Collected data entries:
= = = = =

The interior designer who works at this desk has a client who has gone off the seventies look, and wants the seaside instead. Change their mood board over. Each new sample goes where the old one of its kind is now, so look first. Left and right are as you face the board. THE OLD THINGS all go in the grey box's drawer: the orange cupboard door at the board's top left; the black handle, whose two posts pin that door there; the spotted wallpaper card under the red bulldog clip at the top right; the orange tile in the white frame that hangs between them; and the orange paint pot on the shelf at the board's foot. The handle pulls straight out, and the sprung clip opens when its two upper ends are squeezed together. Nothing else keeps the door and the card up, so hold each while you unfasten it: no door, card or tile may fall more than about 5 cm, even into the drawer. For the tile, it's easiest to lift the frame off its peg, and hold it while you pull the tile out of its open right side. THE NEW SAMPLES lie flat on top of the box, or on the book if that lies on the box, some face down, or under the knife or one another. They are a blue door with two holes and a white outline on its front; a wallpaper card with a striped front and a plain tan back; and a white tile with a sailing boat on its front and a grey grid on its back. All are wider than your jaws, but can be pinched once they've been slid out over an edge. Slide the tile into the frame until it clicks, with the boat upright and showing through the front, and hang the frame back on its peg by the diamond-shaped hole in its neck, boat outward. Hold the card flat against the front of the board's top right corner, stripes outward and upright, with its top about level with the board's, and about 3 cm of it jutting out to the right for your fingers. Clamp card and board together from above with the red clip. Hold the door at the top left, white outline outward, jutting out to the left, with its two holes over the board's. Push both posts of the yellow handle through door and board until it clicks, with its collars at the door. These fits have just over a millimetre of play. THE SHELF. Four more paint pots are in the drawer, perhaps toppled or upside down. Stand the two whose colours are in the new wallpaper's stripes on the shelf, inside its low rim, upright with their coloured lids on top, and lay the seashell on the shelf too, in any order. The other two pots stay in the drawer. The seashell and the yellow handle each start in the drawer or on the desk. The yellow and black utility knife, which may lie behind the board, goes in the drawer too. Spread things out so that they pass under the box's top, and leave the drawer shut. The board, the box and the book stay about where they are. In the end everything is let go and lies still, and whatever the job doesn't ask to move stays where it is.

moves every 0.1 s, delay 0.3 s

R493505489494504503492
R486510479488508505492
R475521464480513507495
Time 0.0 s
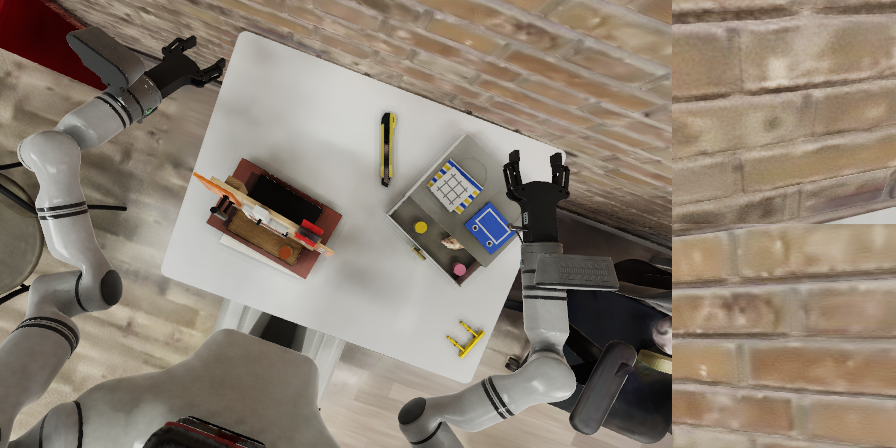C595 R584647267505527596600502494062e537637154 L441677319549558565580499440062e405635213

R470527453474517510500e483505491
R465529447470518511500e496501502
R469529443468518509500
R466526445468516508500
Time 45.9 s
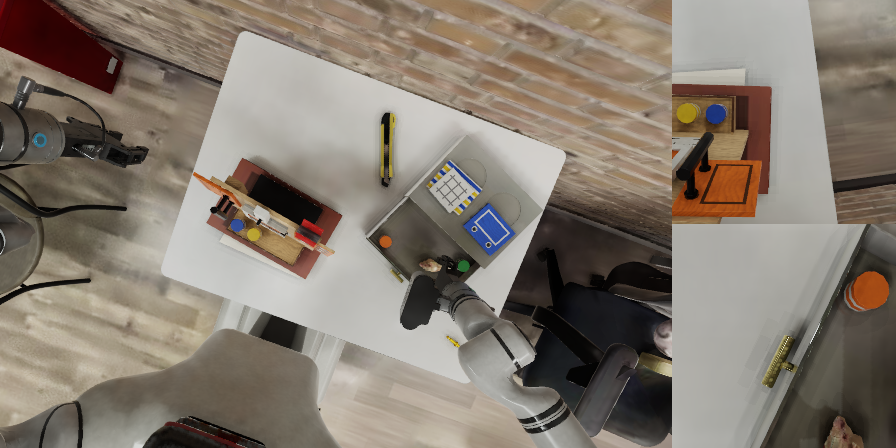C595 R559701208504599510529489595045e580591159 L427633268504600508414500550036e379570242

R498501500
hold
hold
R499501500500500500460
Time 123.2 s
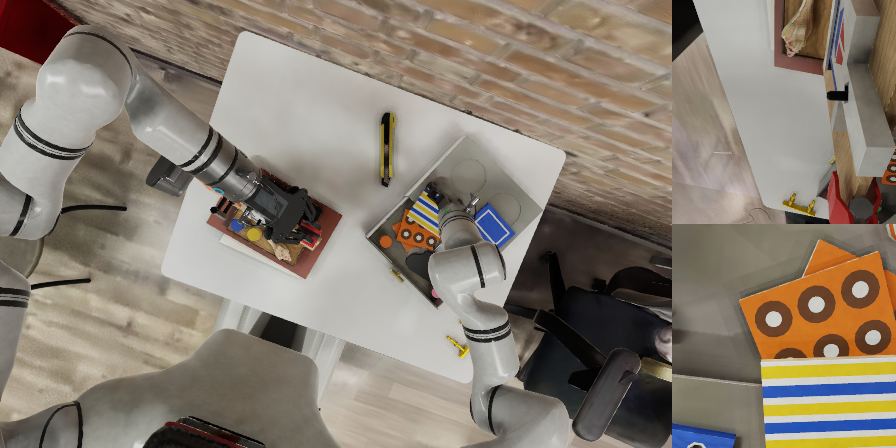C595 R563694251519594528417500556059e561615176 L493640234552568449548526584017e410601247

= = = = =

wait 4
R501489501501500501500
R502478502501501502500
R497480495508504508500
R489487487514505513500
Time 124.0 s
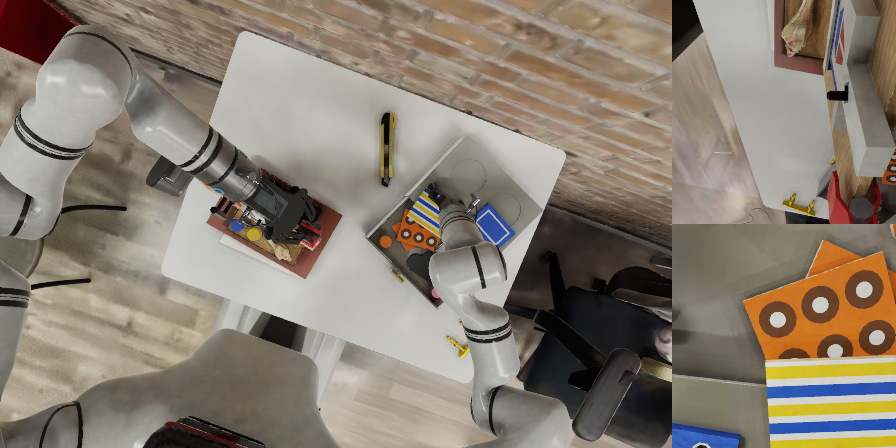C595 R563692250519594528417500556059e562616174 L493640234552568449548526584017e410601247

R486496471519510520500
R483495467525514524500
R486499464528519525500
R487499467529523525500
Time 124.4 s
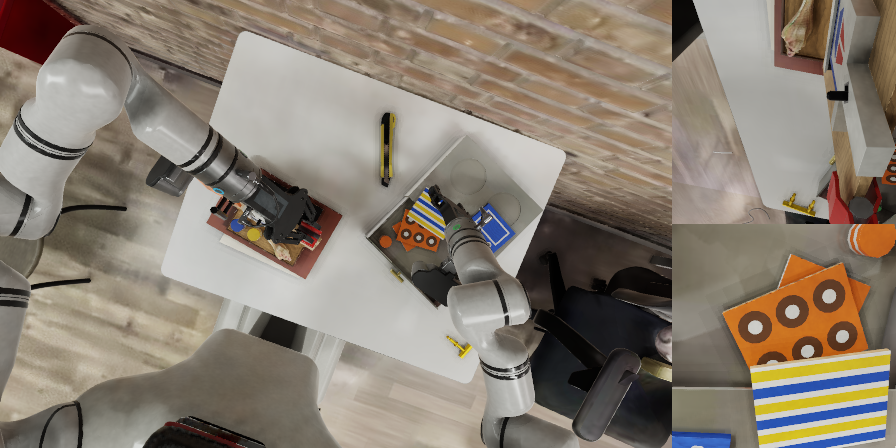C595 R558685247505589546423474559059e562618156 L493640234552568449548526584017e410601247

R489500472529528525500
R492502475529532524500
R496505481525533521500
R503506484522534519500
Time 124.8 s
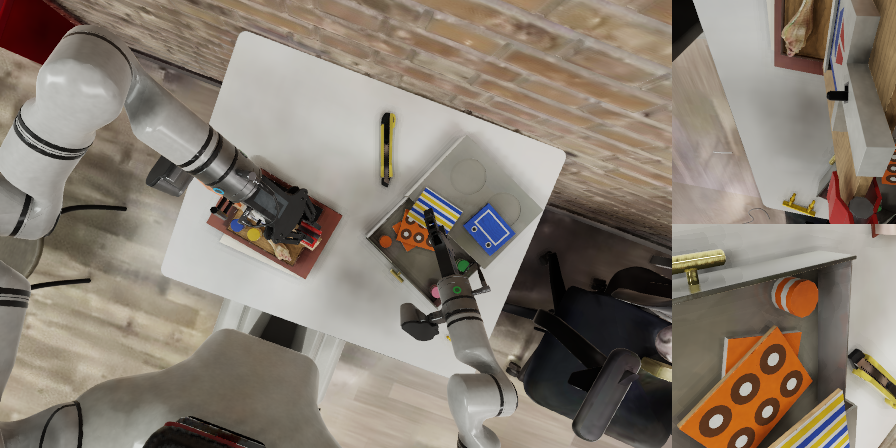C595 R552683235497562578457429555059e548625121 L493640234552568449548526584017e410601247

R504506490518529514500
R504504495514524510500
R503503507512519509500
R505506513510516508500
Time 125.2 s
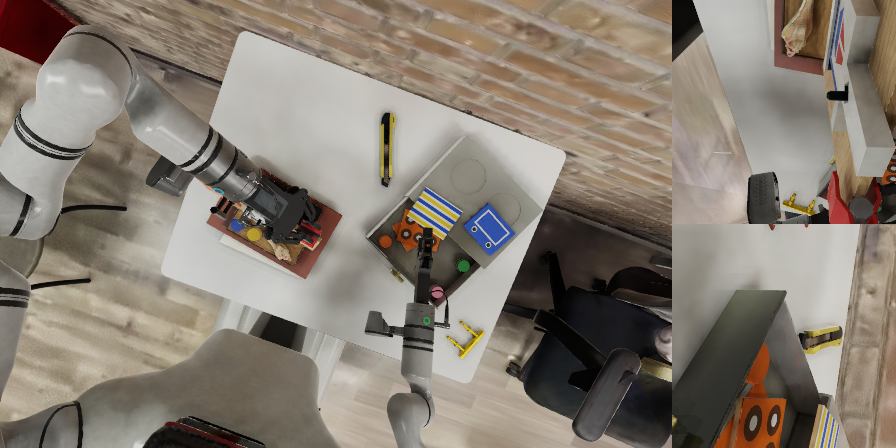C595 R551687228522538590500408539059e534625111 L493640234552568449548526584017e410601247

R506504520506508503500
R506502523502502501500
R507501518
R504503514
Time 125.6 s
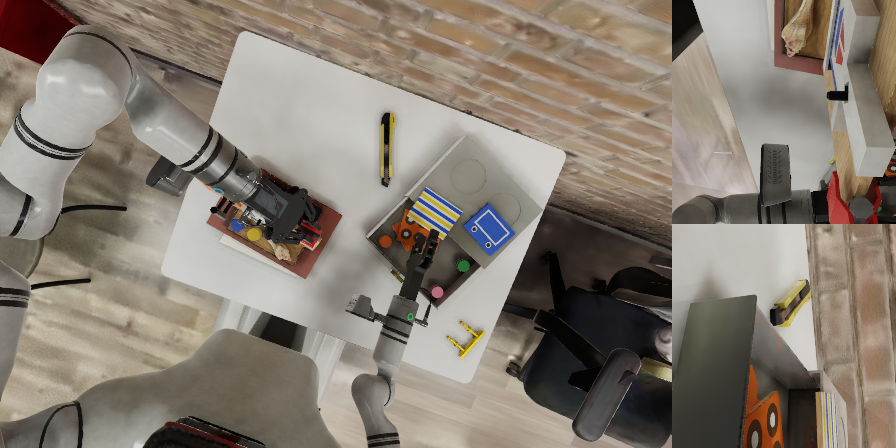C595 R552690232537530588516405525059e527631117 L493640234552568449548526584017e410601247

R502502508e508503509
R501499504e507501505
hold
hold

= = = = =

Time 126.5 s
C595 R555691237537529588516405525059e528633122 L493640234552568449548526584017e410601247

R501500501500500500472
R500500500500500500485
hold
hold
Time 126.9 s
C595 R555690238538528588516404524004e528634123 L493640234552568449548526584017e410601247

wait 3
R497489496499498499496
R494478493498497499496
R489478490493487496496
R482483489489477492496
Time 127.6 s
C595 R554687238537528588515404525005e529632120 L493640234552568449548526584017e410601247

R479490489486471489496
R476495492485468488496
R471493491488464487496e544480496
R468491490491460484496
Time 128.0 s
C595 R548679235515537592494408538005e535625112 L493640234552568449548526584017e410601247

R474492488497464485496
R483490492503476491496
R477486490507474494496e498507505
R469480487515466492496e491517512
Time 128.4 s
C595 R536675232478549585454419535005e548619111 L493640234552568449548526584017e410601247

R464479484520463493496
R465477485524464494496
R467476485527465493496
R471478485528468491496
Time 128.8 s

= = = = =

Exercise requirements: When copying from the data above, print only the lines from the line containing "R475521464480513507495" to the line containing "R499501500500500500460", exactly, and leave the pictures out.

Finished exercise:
R475521464480513507495
Time 0.0 s
C595 R584647267505527596600502494062e537637154 L441677319549558565580499440062e405635213

R470527453474517510500e483505491
R465529447470518511500e496501502
R469529443468518509500
R466526445468516508500
Time 45.9 s
C595 R559701208504599510529489595045e580591159 L427633268504600508414500550036e379570242

R498501500
hold
hold
R499501500500500500460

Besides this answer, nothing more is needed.